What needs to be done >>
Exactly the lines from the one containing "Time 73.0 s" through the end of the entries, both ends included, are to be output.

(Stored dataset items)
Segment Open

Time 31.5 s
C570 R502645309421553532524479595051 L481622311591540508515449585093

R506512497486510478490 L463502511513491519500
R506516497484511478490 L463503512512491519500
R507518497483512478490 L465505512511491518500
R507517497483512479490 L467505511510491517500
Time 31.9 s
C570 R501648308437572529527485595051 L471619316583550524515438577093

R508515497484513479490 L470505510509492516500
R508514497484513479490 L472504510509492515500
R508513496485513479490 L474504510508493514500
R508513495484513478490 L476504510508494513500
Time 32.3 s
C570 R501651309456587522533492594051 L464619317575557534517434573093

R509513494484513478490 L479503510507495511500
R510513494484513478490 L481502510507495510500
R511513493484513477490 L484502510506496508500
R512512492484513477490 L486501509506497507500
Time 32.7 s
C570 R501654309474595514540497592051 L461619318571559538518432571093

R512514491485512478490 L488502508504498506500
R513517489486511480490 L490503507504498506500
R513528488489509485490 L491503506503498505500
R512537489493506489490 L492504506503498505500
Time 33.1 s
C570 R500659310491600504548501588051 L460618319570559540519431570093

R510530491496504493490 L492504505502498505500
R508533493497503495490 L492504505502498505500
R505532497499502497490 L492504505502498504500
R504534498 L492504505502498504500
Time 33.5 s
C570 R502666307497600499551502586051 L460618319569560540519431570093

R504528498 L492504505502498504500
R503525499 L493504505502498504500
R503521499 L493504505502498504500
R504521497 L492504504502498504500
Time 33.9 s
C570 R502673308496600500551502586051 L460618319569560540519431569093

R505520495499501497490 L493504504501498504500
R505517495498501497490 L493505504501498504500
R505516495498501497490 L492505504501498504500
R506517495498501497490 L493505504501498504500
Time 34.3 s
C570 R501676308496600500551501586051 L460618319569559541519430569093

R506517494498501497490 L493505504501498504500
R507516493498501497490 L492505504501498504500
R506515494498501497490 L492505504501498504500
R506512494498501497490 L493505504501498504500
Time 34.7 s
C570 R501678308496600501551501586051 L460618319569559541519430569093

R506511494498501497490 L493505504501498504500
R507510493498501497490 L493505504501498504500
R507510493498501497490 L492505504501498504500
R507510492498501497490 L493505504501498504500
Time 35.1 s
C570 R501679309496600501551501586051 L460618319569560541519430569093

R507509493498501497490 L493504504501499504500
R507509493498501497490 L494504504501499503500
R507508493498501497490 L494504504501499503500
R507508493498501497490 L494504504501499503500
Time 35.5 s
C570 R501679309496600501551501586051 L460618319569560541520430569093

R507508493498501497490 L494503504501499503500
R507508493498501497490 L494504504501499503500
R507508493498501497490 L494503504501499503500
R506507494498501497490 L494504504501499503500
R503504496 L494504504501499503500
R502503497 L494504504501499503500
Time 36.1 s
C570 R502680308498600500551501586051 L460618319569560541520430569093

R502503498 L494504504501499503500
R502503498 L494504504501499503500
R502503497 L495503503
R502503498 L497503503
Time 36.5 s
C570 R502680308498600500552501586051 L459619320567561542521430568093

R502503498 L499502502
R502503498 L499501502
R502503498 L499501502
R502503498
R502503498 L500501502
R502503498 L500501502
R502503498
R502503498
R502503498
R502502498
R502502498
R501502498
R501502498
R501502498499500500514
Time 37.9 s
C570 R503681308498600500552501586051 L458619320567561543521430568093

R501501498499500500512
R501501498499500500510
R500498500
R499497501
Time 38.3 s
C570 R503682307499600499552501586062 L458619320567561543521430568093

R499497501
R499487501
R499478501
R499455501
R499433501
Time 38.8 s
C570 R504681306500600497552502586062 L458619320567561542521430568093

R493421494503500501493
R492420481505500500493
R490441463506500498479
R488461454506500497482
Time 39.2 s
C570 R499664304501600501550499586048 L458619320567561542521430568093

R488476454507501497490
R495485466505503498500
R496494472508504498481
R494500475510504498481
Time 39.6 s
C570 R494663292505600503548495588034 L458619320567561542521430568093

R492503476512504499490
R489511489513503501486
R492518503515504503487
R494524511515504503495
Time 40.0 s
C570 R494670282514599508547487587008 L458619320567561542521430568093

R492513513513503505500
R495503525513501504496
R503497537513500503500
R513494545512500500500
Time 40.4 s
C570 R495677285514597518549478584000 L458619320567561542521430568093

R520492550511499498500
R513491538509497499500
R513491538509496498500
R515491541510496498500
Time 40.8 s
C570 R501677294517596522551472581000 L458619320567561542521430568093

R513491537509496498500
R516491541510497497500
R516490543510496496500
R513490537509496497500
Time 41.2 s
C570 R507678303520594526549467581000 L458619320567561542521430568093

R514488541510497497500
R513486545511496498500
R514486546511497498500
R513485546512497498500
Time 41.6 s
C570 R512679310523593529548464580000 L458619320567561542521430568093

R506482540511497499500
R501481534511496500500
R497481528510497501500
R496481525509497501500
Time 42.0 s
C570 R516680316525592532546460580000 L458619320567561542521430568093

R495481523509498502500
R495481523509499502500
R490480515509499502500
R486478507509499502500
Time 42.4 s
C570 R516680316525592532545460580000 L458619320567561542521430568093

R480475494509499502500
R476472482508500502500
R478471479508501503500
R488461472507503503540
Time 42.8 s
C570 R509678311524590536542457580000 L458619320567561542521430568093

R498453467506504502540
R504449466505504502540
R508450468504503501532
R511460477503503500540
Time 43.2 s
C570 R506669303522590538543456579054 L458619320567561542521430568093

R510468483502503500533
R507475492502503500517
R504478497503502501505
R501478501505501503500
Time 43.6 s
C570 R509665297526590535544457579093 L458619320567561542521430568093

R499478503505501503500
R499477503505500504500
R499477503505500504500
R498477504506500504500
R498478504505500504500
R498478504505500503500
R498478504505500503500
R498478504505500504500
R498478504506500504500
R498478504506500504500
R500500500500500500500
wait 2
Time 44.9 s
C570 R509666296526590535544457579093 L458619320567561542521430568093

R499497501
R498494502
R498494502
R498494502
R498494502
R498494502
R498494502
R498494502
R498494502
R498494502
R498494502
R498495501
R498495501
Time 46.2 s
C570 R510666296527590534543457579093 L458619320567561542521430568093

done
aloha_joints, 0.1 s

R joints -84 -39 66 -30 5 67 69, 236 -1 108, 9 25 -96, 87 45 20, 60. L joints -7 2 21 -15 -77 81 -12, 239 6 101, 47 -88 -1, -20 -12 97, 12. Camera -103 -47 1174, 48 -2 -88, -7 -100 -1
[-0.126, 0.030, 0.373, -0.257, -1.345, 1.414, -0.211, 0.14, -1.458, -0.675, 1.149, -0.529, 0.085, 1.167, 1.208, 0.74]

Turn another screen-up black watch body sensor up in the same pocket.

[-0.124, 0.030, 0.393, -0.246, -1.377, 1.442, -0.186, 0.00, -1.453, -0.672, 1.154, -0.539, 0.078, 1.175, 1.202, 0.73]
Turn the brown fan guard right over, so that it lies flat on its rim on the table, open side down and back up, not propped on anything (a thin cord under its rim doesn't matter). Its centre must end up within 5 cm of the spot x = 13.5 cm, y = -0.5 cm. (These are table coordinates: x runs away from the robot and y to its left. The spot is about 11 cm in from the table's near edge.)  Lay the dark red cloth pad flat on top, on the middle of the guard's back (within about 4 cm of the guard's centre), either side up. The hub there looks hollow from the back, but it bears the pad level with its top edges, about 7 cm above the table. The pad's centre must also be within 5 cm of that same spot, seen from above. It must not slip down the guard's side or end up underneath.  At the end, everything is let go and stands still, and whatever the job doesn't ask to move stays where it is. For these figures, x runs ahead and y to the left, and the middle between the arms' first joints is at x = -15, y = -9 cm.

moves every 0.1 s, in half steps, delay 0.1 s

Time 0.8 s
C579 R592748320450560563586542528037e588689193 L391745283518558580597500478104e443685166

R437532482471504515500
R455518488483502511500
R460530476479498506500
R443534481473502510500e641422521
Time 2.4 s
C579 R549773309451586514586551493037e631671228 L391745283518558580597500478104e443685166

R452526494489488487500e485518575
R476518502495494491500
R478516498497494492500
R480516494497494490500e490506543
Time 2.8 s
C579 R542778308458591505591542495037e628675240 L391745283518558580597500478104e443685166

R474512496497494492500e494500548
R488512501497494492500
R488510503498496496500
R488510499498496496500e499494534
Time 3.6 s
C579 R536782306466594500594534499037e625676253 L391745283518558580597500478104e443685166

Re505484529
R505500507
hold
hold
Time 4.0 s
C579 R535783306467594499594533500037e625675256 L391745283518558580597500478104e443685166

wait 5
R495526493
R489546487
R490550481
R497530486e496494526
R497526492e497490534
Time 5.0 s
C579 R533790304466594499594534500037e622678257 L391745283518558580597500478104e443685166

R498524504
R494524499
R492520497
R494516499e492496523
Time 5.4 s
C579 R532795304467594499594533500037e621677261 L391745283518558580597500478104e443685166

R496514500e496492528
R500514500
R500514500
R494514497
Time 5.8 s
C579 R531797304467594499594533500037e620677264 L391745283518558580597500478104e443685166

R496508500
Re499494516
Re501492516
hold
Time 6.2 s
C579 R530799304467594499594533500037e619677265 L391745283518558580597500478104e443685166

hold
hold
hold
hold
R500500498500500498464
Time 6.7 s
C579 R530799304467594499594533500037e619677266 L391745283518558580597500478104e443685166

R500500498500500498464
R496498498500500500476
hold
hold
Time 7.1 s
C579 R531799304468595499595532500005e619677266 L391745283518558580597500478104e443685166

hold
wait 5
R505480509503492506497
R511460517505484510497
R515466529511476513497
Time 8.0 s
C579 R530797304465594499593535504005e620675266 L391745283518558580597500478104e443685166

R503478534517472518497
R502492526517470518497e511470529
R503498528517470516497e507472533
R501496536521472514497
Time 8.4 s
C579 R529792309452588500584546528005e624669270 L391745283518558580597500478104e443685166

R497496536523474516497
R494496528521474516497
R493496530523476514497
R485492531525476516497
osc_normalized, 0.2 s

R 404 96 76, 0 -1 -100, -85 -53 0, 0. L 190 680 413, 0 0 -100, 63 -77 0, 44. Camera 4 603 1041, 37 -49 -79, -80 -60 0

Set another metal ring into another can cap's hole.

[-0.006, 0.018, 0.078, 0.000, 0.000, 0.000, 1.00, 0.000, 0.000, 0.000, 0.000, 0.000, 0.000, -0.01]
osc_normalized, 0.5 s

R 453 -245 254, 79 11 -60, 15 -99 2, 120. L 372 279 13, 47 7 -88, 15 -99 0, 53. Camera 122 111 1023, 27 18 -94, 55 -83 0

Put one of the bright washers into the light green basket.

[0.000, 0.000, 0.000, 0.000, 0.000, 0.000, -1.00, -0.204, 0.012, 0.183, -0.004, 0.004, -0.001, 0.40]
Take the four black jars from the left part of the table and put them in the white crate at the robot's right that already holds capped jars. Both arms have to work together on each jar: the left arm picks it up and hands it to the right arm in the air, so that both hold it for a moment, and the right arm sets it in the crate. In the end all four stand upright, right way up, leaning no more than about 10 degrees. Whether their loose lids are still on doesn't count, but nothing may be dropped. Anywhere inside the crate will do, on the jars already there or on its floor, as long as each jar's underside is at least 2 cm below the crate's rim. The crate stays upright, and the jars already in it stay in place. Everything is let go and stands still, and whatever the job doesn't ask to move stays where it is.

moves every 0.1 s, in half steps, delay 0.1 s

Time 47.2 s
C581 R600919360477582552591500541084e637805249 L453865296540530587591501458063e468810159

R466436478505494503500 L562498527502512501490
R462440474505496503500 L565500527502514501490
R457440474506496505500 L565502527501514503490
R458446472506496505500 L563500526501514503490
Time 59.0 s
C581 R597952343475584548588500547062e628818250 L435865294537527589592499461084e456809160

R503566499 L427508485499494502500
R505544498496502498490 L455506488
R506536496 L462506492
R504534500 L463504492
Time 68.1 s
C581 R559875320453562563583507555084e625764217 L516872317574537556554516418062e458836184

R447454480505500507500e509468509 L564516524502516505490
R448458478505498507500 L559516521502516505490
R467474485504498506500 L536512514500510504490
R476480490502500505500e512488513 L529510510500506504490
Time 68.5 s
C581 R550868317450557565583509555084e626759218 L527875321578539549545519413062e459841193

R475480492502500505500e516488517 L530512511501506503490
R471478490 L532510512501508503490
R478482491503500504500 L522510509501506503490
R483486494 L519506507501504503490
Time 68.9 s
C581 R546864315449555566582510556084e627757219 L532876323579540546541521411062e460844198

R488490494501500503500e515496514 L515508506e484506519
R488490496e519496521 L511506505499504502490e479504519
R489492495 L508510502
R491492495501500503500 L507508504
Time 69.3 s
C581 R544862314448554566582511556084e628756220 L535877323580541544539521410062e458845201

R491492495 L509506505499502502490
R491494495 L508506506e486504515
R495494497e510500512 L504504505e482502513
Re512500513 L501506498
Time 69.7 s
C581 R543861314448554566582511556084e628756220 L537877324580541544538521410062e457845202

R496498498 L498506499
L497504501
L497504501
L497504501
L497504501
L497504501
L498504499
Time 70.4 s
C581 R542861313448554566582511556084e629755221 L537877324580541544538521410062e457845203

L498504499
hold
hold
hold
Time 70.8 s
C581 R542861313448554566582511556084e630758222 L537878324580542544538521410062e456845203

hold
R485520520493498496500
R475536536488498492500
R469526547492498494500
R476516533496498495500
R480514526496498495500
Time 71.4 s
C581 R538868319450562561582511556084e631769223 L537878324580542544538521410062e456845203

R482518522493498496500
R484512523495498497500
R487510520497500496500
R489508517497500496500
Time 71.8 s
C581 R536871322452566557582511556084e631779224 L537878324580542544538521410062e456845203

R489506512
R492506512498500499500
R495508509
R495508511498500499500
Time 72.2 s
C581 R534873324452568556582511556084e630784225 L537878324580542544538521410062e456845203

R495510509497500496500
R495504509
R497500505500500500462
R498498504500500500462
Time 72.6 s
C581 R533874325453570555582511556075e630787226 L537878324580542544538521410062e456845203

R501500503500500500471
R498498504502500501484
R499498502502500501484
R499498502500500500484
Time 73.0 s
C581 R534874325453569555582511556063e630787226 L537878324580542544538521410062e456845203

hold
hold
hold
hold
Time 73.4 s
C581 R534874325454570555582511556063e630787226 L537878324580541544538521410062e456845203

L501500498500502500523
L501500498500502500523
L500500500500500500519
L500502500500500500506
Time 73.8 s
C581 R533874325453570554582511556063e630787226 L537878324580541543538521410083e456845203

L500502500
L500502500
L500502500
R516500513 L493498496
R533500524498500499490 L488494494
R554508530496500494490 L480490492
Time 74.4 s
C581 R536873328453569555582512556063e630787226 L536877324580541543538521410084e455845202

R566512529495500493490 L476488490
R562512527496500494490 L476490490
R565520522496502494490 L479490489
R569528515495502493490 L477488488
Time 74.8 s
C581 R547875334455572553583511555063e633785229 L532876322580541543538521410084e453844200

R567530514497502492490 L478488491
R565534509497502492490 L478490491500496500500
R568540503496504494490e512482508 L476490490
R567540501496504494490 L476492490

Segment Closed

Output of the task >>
Time 73.0 s
C581 R534874325453569555582511556063e630787226 L537878324580542544538521410062e456845203

hold
hold
hold
hold
Time 73.4 s
C581 R534874325454570555582511556063e630787226 L537878324580541544538521410062e456845203

L501500498500502500523
L501500498500502500523
L500500500500500500519
L500502500500500500506
Time 73.8 s
C581 R533874325453570554582511556063e630787226 L537878324580541543538521410083e456845203

L500502500
L500502500
L500502500
R516500513 L493498496
R533500524498500499490 L488494494
R554508530496500494490 L480490492
Time 74.4 s
C581 R536873328453569555582512556063e630787226 L536877324580541543538521410084e455845202

R566512529495500493490 L476488490
R562512527496500494490 L476490490
R565520522496502494490 L479490489
R569528515495502493490 L477488488
Time 74.8 s
C581 R547875334455572553583511555063e633785229 L532876322580541543538521410084e453844200

R567530514497502492490 L478488491
R565534509497502492490 L478490491500496500500
R568540503496504494490e512482508 L476490490
R567540501496504494490 L476492490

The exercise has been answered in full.